Je devrais donc attendre son retour, après la fête des Lanternes, pour me régaler et pour finaliser mon entrevue. Lors de notre troisième rencontre, donc, j’ai posé les mêmes questions à Zhou que j’avais posées à son mari en son absence. Il est intéressant de comparer. Dans ce but, j’ai réuni les réponses de Lü, données avant la fête, et celles de Zhou, trois semaines plus tard.

Combien de clients par jour servez-vous jusqu’à maintenant?

 : Ce n’est pas toujours pareil. Quand il y en a beaucoup, je dirais, 70, 80. Mais au minimum, 30 par jour.

Zhou : Certains jours, il ne vient presque personne. Alors, je lis le journal, et regarde la télé. Derrière, c’est la campagne. La viande d’âne est trop chère pour les paysans, plus que le bœuf, le mouton ou le porc, parce que l’ânesse met bas un seul petit par année et qu’il faut trois ans pour qu’il devienne adulte. Nous sommes obligés de vendre cher; 4 à 6 yuans par personne, c’est trop pour les paysans; ils cuisinent à la maison. De l’autre côté, devant, ce sont des maisons neuves et la décoration est terminée dans seulement la moitié d’entre elles; les autres sont inhabitées. De plus, les propriétaires travaillent en ville et ne mangent pas ici.

De quel genre de personnes se compose votre clientèle?

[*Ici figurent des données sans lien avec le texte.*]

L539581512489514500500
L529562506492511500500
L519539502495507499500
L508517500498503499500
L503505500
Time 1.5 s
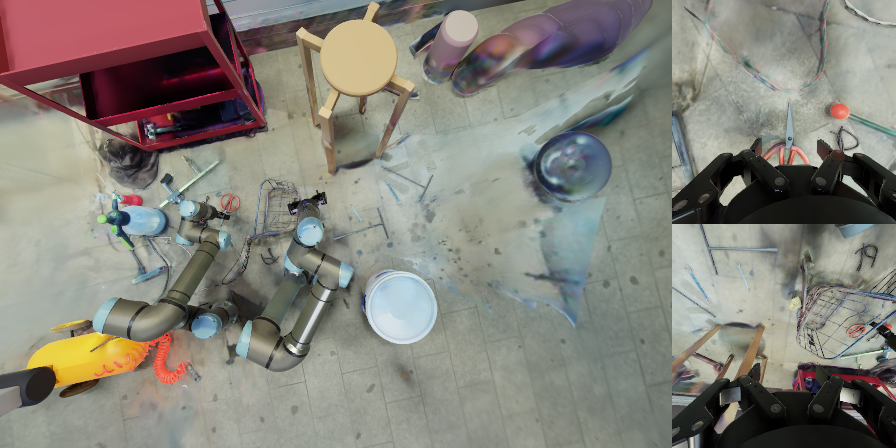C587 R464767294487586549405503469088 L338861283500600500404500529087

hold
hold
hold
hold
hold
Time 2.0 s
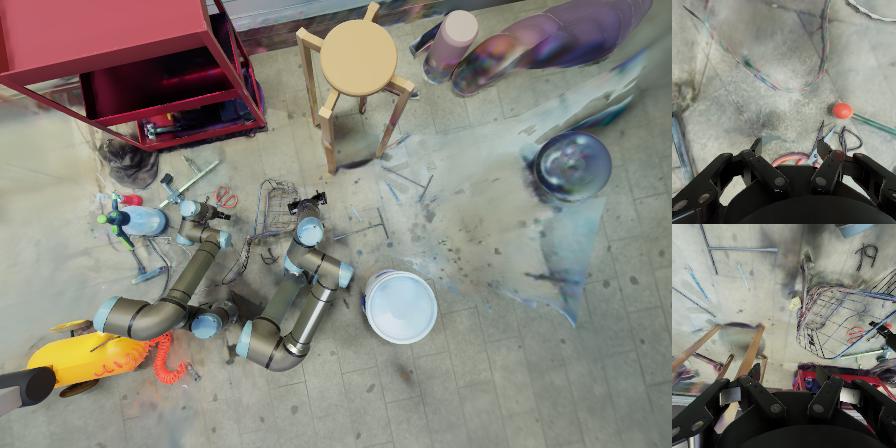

Zhou : Surtout des patrons d’entreprises, des commerçants.

Ce que vous gagnez vous satisfait?

 : Bien sûr! Je gagne de 2 000 à 3 000 yuans par mois! C’est pas mal! (Le prix d’un sandwich est 2,5 yuans; on en a quatre pour un euro!)

Zhou : En ville, ils sont cinq à servir dans un restaurant et n’ont pas une minute pour s’asseoir! Ils gagnent 3 000 yuans par jour une fois l’impôt déduit.

Et la location?

 : C’est 1 200 yuans par mois. L’espace comprend le restaurant, et deux pièces en arrière : une de travail, et une chambre.

Mais vous travaillez plusieurs heures par jour, et à deux personnes.

Ma femme est venue m’aider quand j’ai ouvert ce restaurant. Avant, elle ne travaillait pas; elle restait à la maison. En été, j’ouvre à 6 h 30, mais en hiver, à 8 h. Nous fermons à 23 h. Cependant, parfois, des clients fument et boivent jusqu’à 2 h du matin. Alors, je ne peux pas aller me reposer.

Est-ce par hasard que vous avez ouvert votre établissement dans cet arrondissement, bien loin du centre-ville?

 : Non, c’est en fonction de l’avenir. En 2007, le métro arrivera jusqu’ici. Nous sommes près de l’aéroport, et la zone se développe rapidement. On construit beaucoup. L’argent est dans les parages.

Zhou : Il faut voir le prix des loyers en ville… Inabordable!

Si les choses continuent de bien aller, s’améliorent même – je vous le souhaite – quels seront vos projets?

 : Je voudrais agrandir, ici, en avant, pour ajouter des tables. Et en arrière, je ferais un grand jardin, une terrasse. Aussi, nous servirons d’autres mets. Actuellement, nous n’avons pas de légumes, ni aucun plat sauté. Nous devrions commencer au cours de l’année.

Zhou Shuqin, vous n’avez jamais pensé à offrir d’autres plats, des légumes sautés par exemple?

Les clients qui viennent ici veulent manger de l’âne; c’est pour cela qu’ils viennent. Mais l’été, peut-être nous aurons quelques plats froids comme des arachides frites, des concombres filamentés. Prendriez-vous un autre bol de soupe?

Au moment d'aller sous presse, l'établissement de Lü et Zhou, vandalisé pour la seconde fois par le restaurateur voisin, a finalement décroché son enseigne.